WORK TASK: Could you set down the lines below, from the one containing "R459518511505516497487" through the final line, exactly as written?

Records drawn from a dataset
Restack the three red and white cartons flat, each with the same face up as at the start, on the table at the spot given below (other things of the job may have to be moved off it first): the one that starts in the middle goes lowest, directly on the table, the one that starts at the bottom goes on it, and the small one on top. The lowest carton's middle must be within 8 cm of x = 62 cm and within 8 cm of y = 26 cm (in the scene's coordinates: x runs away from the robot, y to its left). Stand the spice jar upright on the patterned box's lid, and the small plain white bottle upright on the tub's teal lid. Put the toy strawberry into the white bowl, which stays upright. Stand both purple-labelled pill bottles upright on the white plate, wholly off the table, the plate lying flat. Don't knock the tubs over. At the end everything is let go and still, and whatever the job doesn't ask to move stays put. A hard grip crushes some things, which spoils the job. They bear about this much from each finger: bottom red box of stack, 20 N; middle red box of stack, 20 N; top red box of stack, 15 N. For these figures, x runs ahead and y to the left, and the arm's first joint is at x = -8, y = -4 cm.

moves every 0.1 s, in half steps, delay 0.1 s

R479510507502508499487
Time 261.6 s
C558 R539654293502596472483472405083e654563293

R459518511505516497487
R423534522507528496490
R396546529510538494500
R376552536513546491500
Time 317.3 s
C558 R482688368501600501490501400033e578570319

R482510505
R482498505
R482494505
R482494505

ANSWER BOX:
R459518511505516497487
R423534522507528496490
R396546529510538494500
R376552536513546491500
Time 317.3 s
C558 R482688368501600501490501400033e578570319

R482510505
R482498505
R482494505
R482494505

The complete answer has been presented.